Reviews for Stranger Things
Sehkmet chapter 1 . 9/30/2012
post the next chapter! it is a surprisingly good story. good job writing.
Suteko chapter 1 . 12/1/2010
Nice opening gambit...any more planned?
wildmageofgalla chapter 1 . 4/22/2010
This is definitely an interesting idea. Do you plan on continuing it?

I've noticed a plethora of grammatical and sometimes spelling errors in your work. These take away from the flow of the piece and can make it hard for the reader to figure out what you are trying to say. The most irritating of these is when you forget quotation marks, because then the reader has to figure out when people are talking and when they aren't. The easiest and best course of action would be to get a beta, who will not only spot these things for you but also help you develop as a writer or point out inconsistencies. Also, I saw what I can only assume were notes to yourself in your work to remind yourself to go back and add things in - those notes need to be erased.

As for the plot, the you have left a real burning problem that needs to be addressed:

(a) When does this take place in the timeline of the SG-1 universe?

(b) Why is Ba'al even on Earth to begin with?

(c) What is his particular problem with the SGC now?

You may be planning on clarifying these things (along with other questions raised within the text of your story), but it would be helpful if you could allude to the answers to these questions early on, so that the reader doesn't stay as lost.

Finally, I noted that while you have given the character Ba'al a new alias, you have neglected to clarify a few things. Does he still have his old host, or did he take a new one for this alias to work better? In trying to hide, why did he move to San Fransisco? (And how in the world did they get to San Fransisco from Old City [which is in Canada] on motorcycles?) What is he doing as his alias? Furthermore, you refer both to the person acting and making decisions and the parasite as "Ba'al", with no distinction. Is Ba'al still in control, or has he broken from type and given control to the host? If it is the host in control, why does he think of himself as Ba'al?
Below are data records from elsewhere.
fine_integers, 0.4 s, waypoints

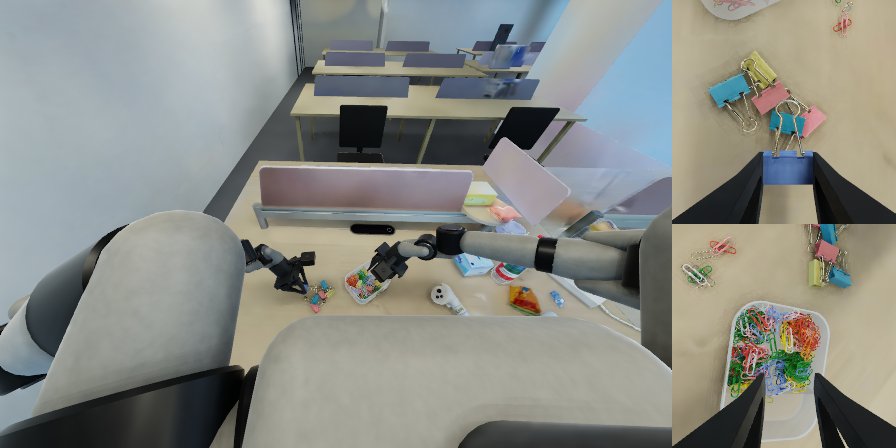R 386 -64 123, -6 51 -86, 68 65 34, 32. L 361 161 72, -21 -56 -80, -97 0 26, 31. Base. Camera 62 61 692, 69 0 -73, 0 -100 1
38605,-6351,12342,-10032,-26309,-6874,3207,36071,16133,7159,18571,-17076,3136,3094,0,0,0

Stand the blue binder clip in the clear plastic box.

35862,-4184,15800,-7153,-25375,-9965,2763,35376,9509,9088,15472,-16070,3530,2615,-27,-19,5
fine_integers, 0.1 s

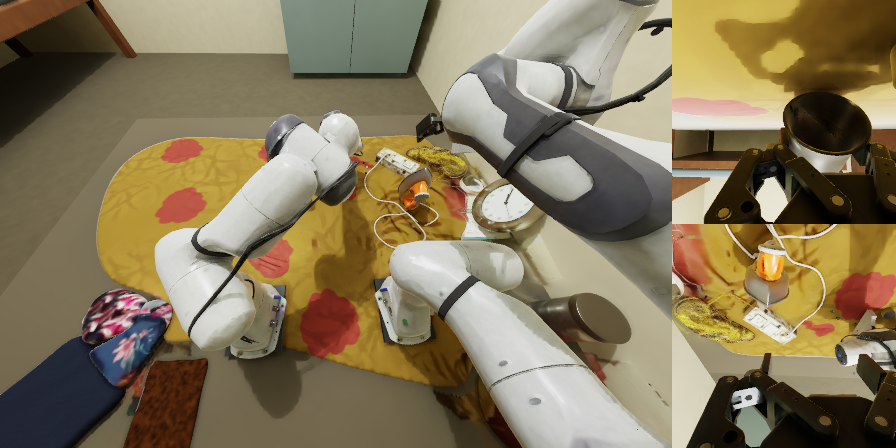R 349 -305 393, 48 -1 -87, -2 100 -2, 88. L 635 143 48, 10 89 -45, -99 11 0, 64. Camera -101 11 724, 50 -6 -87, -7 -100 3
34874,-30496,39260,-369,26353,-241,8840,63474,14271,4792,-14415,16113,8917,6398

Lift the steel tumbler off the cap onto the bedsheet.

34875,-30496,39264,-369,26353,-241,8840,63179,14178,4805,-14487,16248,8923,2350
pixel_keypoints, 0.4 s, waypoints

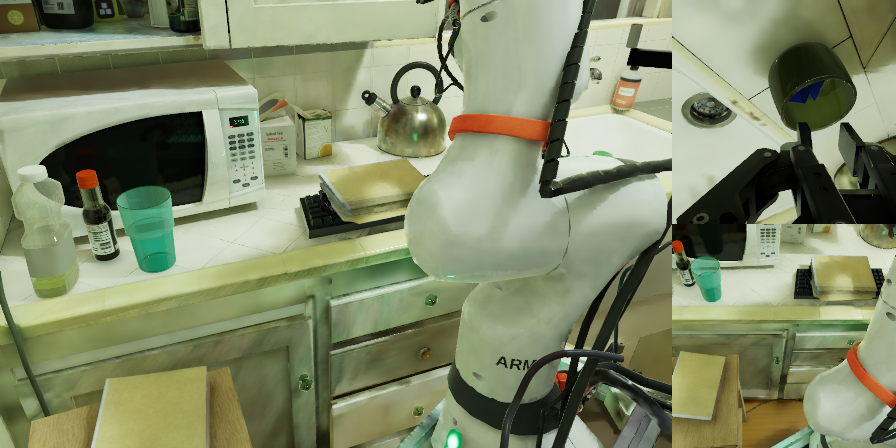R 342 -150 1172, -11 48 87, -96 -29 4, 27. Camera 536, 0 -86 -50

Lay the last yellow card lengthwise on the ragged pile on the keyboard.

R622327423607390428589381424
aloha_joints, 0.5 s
Although this may seem nitpicky, I am only trying to help you write better and make a more cohesive story. I really enjoyed the idea, and hope to see more in the future.
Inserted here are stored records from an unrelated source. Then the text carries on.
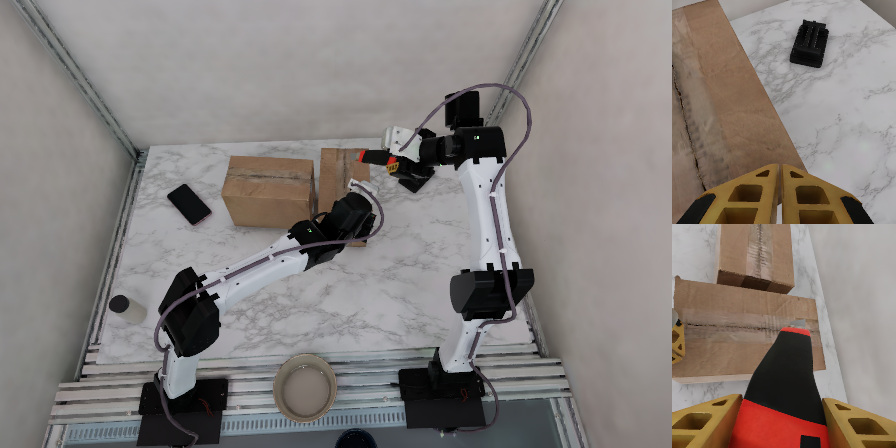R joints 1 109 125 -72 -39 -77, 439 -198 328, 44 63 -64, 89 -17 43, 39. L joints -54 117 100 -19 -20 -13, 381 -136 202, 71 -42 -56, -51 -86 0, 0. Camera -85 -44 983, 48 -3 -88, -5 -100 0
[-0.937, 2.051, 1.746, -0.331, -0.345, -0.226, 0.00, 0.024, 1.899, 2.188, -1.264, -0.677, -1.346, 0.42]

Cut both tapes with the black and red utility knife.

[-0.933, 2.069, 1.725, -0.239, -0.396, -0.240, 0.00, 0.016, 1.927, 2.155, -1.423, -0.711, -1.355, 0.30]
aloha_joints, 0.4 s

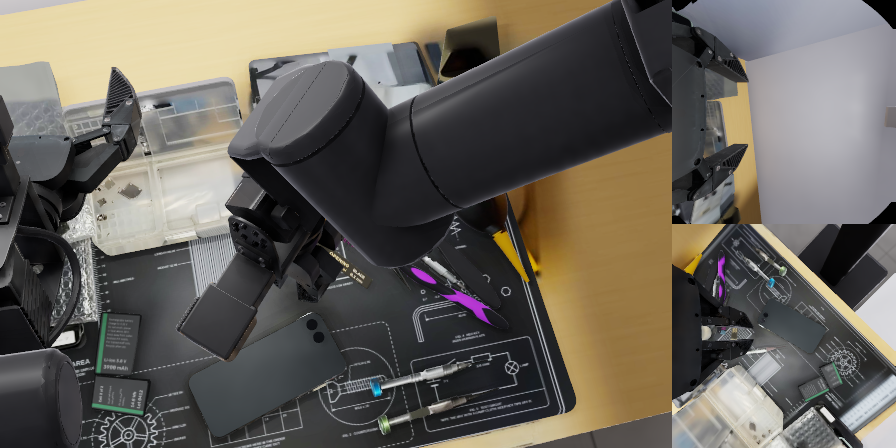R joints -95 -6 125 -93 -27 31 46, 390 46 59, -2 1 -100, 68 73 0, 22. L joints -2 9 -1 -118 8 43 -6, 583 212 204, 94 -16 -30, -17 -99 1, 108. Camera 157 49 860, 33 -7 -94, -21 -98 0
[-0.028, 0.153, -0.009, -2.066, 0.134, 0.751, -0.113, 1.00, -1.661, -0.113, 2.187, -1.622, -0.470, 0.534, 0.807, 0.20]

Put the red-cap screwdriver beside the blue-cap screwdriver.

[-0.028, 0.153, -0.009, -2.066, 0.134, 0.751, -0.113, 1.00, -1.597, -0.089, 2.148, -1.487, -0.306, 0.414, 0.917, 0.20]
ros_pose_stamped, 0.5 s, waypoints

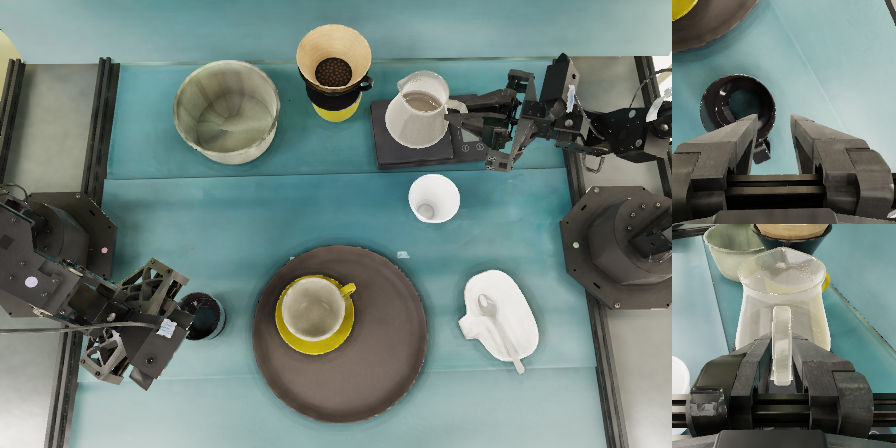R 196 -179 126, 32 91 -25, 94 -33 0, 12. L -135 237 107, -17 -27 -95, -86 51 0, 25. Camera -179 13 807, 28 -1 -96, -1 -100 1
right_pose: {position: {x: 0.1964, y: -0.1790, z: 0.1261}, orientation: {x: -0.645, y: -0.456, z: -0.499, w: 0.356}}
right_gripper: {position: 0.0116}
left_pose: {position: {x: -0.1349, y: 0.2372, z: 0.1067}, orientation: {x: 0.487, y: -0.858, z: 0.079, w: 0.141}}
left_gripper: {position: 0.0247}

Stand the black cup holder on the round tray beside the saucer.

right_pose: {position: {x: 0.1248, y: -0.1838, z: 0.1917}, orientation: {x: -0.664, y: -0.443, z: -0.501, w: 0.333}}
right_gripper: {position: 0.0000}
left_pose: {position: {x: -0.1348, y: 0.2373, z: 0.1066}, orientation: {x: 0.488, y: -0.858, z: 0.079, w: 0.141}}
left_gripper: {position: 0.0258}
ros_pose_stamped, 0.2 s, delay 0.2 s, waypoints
Marikalay chapter 1 . 4/2/2010
Very nice. I really enjoy your writing style. I do think I should mention to you though, that you occassionaly forget to put the quotations around your dialogue.

I would very much like to keep up with this story, and look forward to your next update.
J.Stone chapter 1 . 3/23/2010
dreameralways chapter 1 . 2/20/2010
They could always try to find out what he is wanted for. That could raise the SGC's curiosity, but that would just lead to interesting meeting. And lets face it, Ba'al is manipulative and power hungry. If he's asking for asylum it's only because he needs a vacation or sees an angle he can work. I think Helen would be slightly disturbed seeing the flirty/intimidating fear thing he tries to do with Sam. He says mean, insulting, threatening things and then tries to brush the hair back behind her ear as Sam pulls back like WTF. Their interaction was always so interesting to watch. I wonder if Ba'al would be attracted to Helen as a substitute for Sam with the added bonus that she would take longer to grow old and die.
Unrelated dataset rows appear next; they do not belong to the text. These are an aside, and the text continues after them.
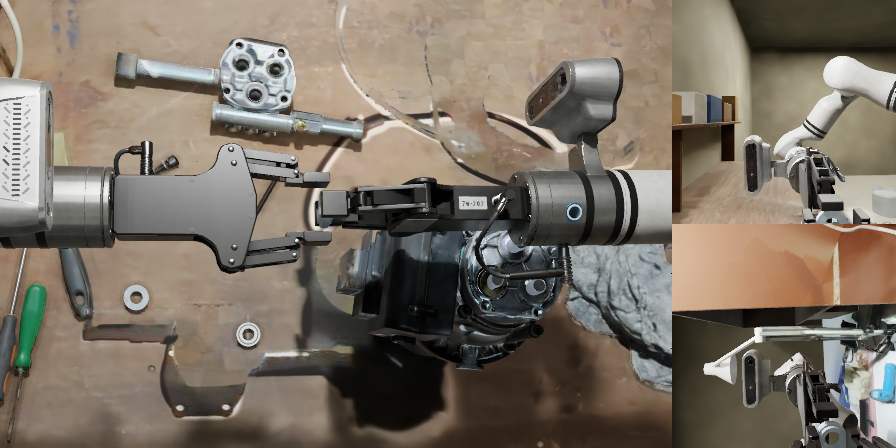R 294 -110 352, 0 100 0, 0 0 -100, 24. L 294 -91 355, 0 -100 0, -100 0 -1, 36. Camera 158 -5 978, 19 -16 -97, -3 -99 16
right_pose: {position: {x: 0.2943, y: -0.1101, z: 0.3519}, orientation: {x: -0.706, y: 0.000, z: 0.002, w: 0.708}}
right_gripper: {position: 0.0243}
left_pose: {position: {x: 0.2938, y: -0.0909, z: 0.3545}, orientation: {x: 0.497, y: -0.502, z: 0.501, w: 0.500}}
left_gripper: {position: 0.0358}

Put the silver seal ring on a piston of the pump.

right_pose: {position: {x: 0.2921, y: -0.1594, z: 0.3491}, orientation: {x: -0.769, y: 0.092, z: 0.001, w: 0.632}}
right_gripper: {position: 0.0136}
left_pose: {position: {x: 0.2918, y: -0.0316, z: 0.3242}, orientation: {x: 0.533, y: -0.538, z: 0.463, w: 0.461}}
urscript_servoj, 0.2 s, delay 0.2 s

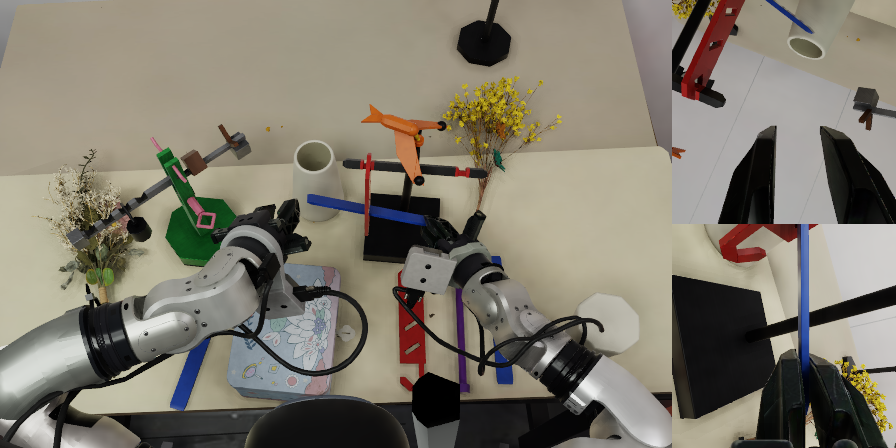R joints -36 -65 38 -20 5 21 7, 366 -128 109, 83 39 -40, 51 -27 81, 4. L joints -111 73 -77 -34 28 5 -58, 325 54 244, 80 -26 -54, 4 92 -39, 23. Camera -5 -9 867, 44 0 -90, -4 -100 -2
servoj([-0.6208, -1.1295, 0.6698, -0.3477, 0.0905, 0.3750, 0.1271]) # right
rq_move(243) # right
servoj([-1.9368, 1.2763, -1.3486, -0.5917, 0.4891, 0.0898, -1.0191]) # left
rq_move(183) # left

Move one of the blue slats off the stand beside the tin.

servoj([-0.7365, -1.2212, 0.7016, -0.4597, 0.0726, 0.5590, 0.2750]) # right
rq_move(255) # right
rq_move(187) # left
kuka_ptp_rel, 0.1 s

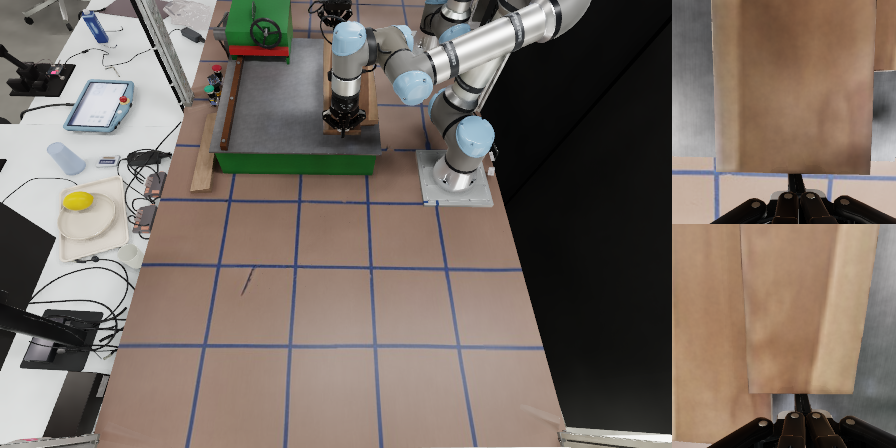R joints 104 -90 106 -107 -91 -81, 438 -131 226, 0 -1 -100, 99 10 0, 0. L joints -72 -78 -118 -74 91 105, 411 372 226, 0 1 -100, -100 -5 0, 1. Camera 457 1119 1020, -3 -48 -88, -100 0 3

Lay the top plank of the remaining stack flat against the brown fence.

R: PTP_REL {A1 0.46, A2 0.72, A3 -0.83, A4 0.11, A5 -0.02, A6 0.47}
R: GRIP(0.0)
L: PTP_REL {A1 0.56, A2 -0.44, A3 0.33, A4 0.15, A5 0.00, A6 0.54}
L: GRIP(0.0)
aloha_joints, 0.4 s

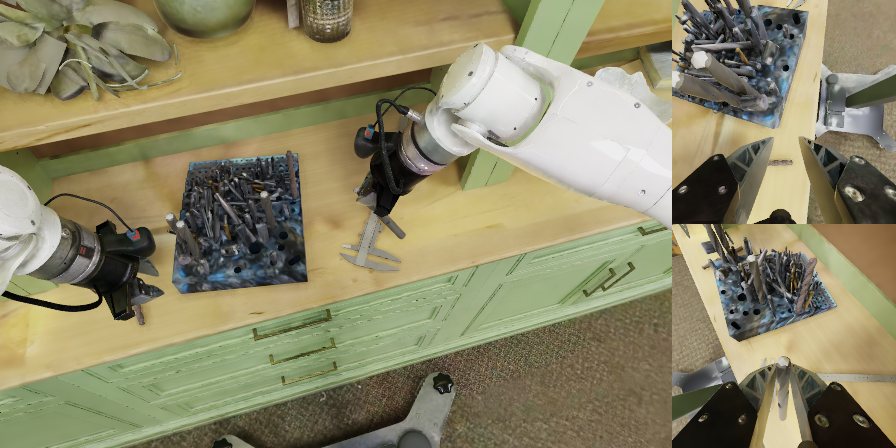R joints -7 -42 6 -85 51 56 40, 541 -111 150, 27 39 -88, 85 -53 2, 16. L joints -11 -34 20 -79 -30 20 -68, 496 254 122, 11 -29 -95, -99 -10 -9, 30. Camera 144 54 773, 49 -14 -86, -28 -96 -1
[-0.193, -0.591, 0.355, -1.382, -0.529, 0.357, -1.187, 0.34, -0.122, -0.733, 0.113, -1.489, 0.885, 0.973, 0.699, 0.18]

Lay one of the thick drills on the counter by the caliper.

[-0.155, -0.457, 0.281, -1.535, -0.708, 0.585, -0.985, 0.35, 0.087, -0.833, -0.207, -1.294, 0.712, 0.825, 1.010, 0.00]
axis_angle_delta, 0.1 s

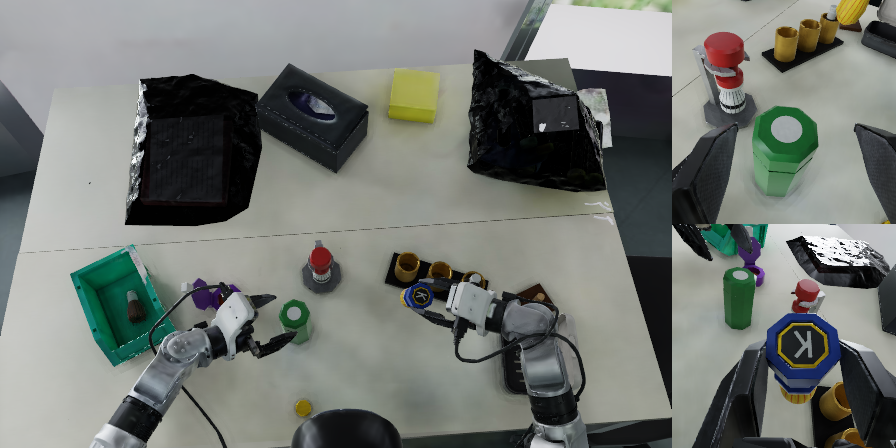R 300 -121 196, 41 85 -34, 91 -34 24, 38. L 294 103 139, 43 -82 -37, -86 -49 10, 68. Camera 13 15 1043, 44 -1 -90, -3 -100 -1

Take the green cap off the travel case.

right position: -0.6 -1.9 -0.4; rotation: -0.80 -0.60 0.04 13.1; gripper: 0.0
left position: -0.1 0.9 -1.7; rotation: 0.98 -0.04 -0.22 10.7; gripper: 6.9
Very interesting concept and I enjoyed reading it, but be more careful when typing and proofing. Some of your sentences make no sense, like you were going in one direction then started the next sentence without finishing the last or skipped words. Some spelling errors as well.

Still, interesting and I look forward to more.
elleelle chapter 1 . 2/20/2010
definitely an interesting story!
Allen Pitt chapter 1 . 2/20/2010
yeah, with the name & rank they should be able to track down Carter-and the question of why she & Magnus resemble each other so closely is even more interesting than the whole Baal thing, really.

If I had to guess: Magnus had 2 daughters, not one. And put one up for adoption or 'lost' one somehow... or she's related to her distantly. Though I suppose Asgard cloning by Loki is always possible...

Surely Baal would have kept a hand device at the least?
melissaadams22 chapter 1 . 2/20/2010
Hey there,

GREAT, FANTASTIC, WONDERFUL, TERRIFIC! This is a great piece of work, very nicely done and I really did enjoy it immensely. Keep up the GREAT work.